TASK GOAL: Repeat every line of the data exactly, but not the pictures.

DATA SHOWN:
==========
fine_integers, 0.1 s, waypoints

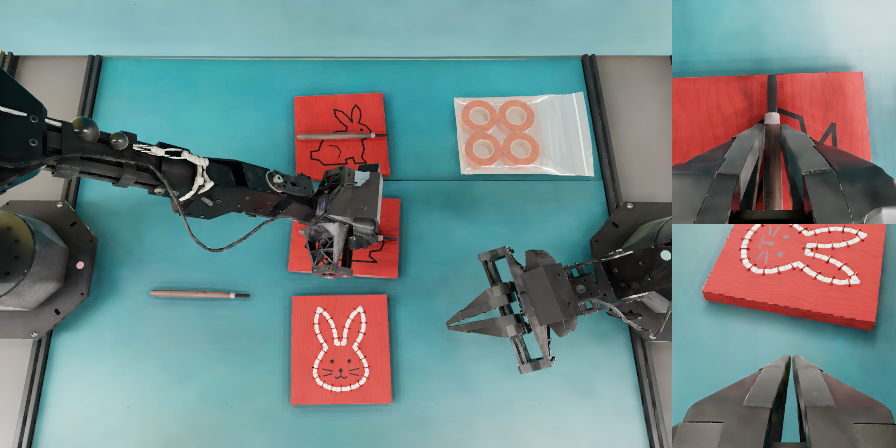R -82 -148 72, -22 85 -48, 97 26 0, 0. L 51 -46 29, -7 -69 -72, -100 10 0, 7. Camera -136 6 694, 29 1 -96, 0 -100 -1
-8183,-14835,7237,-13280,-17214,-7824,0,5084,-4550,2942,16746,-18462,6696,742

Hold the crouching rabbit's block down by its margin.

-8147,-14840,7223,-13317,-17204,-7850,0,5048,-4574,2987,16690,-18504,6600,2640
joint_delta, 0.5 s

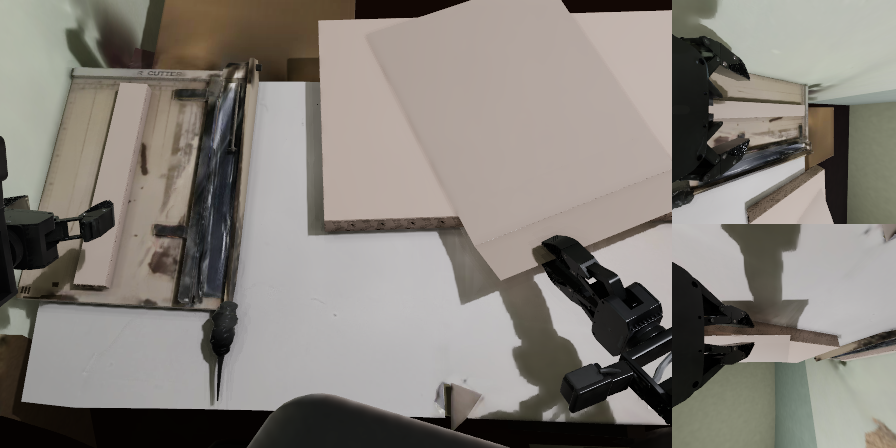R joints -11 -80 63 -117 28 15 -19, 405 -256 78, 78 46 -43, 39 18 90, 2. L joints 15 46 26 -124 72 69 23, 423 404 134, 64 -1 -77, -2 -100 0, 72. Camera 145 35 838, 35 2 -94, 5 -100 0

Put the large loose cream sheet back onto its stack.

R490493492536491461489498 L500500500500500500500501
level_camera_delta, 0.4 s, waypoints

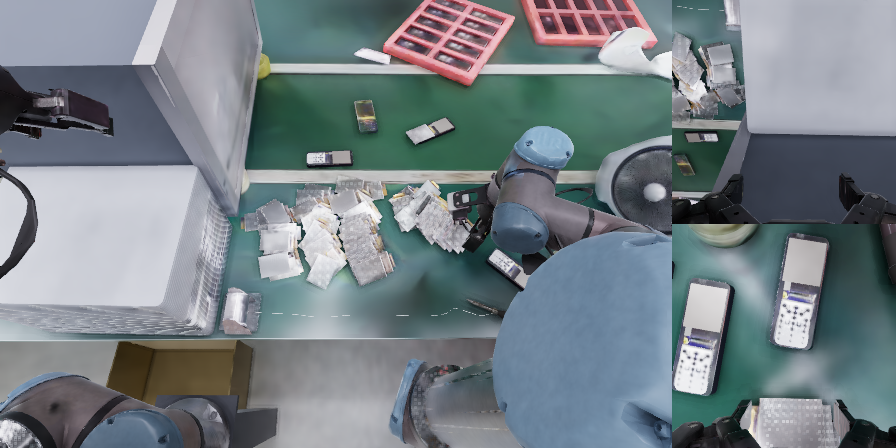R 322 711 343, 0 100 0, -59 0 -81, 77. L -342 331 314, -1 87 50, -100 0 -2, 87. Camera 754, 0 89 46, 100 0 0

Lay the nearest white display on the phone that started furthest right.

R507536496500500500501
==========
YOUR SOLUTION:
fine_integers, 0.1 s, waypoints

R -82 -148 72, -22 85 -48, 97 26 0, 0. L 51 -46 29, -7 -69 -72, -100 10 0, 7. Camera -136 6 694, 29 1 -96, 0 -100 -1
-8183,-14835,7237,-13280,-17214,-7824,0,5084,-4550,2942,16746,-18462,6696,742

Hold the crouching rabbit's block down by its margin.

-8147,-14840,7223,-13317,-17204,-7850,0,5048,-4574,2987,16690,-18504,6600,2640
joint_delta, 0.5 s

R joints -11 -80 63 -117 28 15 -19, 405 -256 78, 78 46 -43, 39 18 90, 2. L joints 15 46 26 -124 72 69 23, 423 404 134, 64 -1 -77, -2 -100 0, 72. Camera 145 35 838, 35 2 -94, 5 -100 0

Put the large loose cream sheet back onto its stack.

R490493492536491461489498 L500500500500500500500501
level_camera_delta, 0.4 s, waypoints

R 322 711 343, 0 100 0, -59 0 -81, 77. L -342 331 314, -1 87 50, -100 0 -2, 87. Camera 754, 0 89 46, 100 0 0

Lay the nearest white display on the phone that started furthest right.

R507536496500500500501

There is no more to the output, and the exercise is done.